A Baptist, a rabbi, and an Imam take an interfaith tour to Israel along with members of their faith communities in a shared trip meant to help all three faiths learn more fully about their own faith while also learning about the other two. So they traveled together to the land held holy by all three faiths.

At dinner one night, after a long day’s traveling around the countryside where they visited ancient Abrahamic sites believed to be holy to all three faiths, they began to talk honestly with one another. They had held one another closely as friends back home, but always with caution about their questions about one another. The Rabbi said to the Baptist, “I’m sure you agreed to go on this trip together so you can practice your Christian evangelism on us … you know to convert us from Judaism or Islam into becoming a Baptist.”
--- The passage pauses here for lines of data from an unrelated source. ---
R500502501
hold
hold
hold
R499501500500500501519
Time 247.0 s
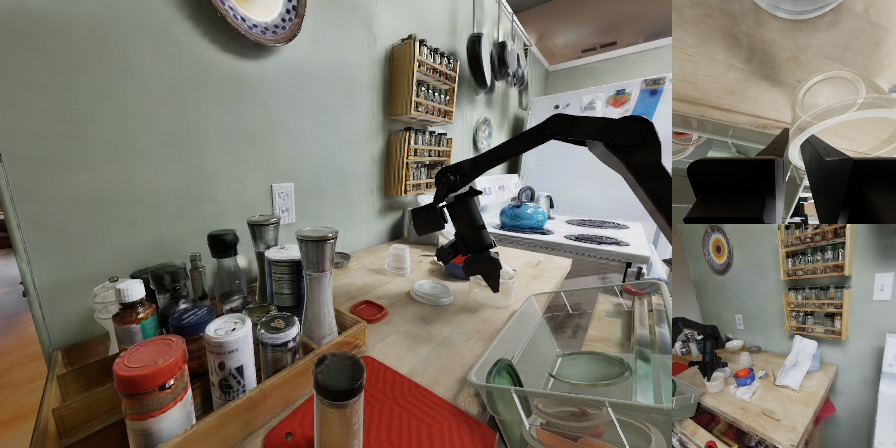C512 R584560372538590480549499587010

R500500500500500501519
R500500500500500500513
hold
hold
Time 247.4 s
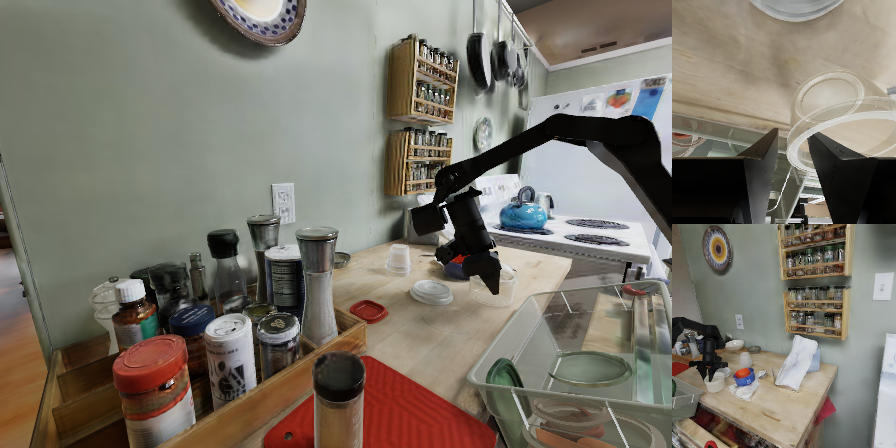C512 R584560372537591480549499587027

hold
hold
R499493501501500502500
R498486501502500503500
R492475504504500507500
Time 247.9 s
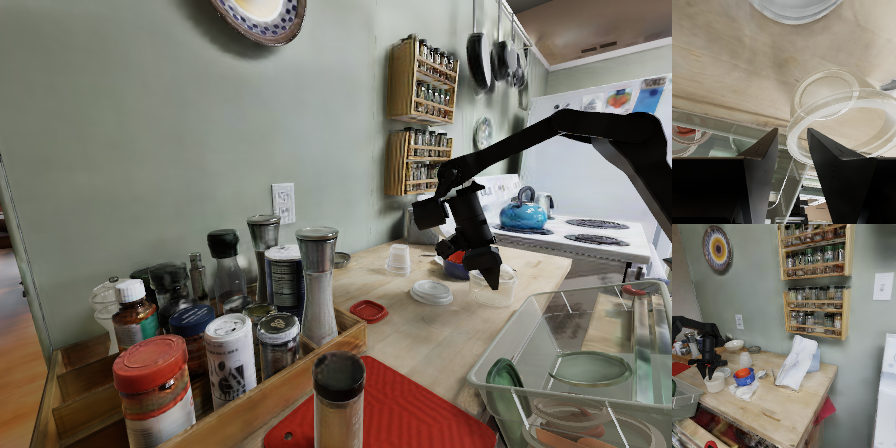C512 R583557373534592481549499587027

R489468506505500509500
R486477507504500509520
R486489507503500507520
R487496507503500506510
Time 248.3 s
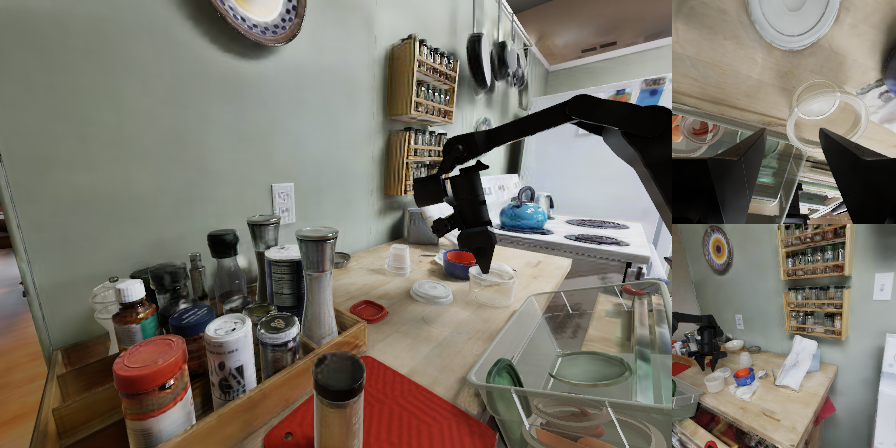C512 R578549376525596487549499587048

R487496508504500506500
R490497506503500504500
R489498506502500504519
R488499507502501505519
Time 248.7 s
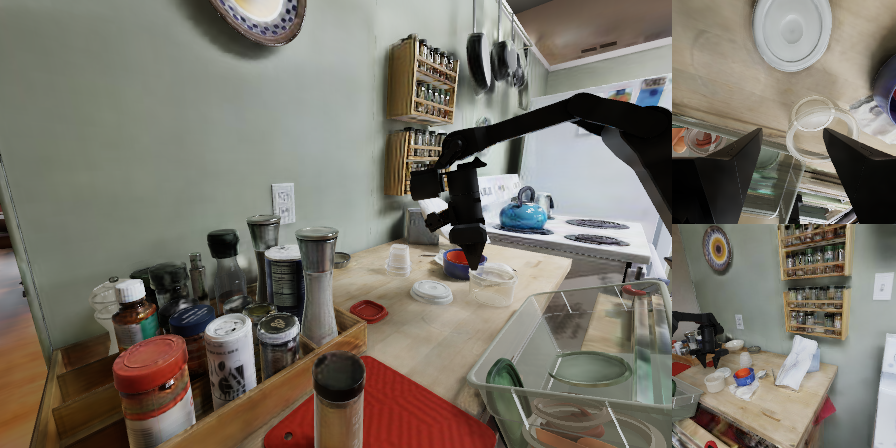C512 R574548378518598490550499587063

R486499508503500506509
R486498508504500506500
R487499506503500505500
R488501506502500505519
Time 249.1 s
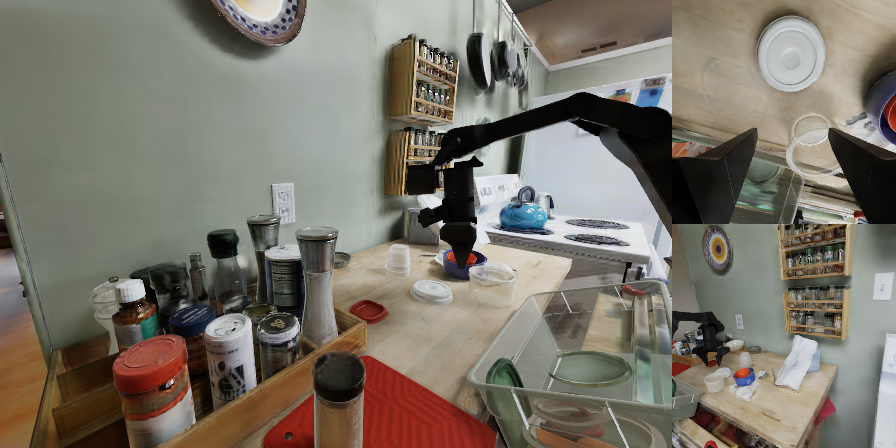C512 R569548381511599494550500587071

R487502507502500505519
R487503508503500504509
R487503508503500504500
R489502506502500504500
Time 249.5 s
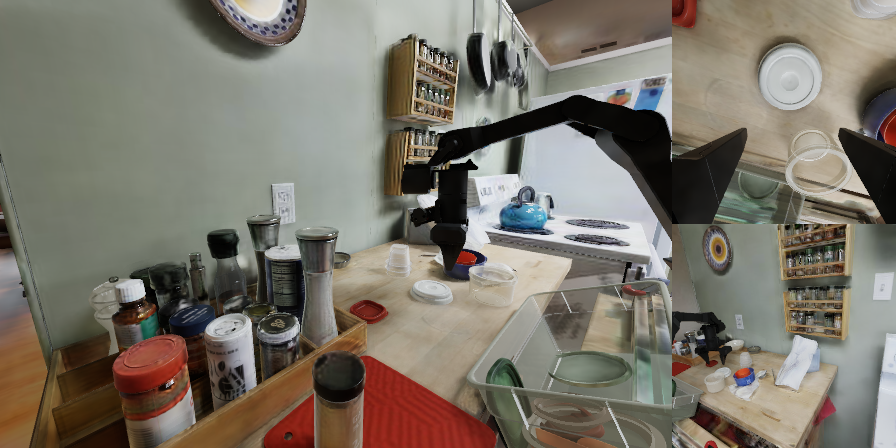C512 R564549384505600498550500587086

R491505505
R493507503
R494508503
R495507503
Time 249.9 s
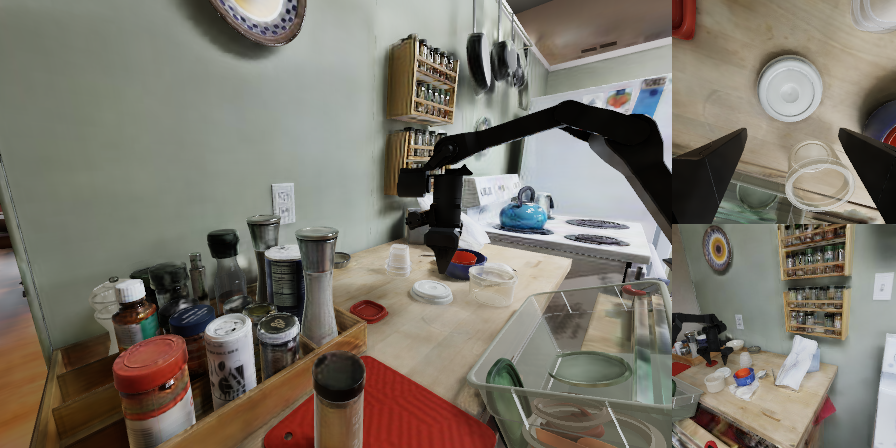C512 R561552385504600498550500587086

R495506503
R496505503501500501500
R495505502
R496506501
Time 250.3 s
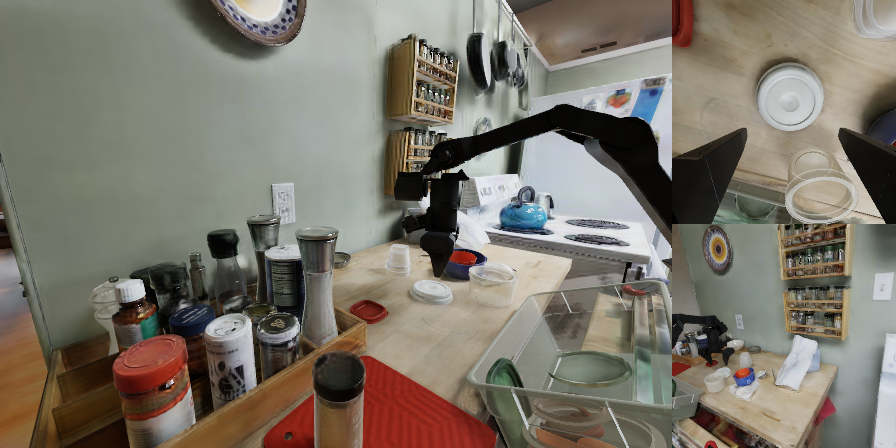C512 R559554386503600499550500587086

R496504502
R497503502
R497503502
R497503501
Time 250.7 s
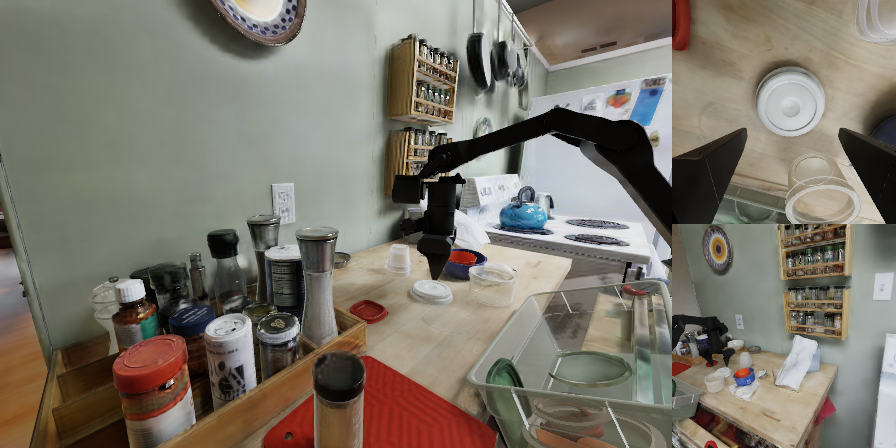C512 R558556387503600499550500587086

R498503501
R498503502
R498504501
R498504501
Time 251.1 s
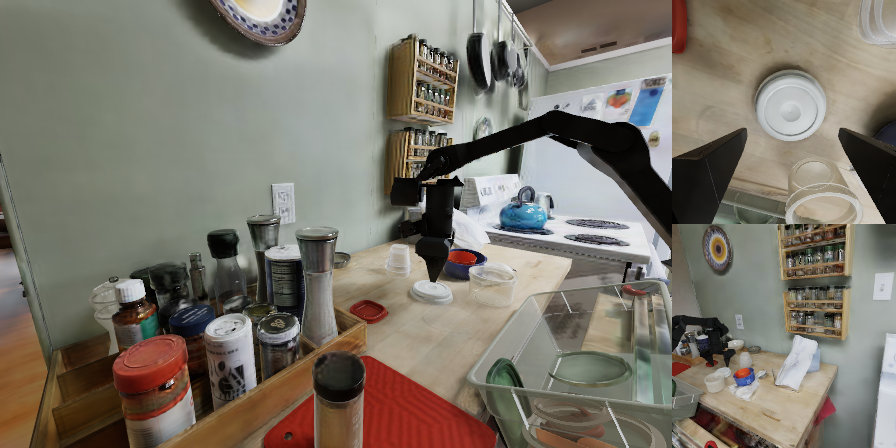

The Baptist thought about this deliberately before answering, “I know you think that, but you are wrong. It would be an indignity to my faith and to yours for me to use our friendship as a means of trying to convert you. It’s true I am a Christian and for me that’s the path to salvation. But at the same time, I think it equally important that you be the best Jew you can be and for the Imam to be the best Muslim he can be. And if we can do that, we shall honor our God and live in peace.”

And so the three celebrated their friendship and held one another in their hearts as holy gifts of God.

 

[1] Gerhard von Rad, Volume II, Old Testament Theology, The Theology of Israel’s Prophetic Traditions, trans. by D.M.G. Stalker, New York: Harper and Row, 1965, 14

[2] There is a growing body of biblical studies that considers the use of violence within religion. An early important example of that literature is Phyllis Trible, Texts of Terror, Literary-Feminist Readings of Biblical Narratives, which looks at religiously-based violence perpetrated against women and children. Another example of this is Philip Jenkins, Laying Down the Sword; Why We Can’t Ignore the Bible’s Violent Verses.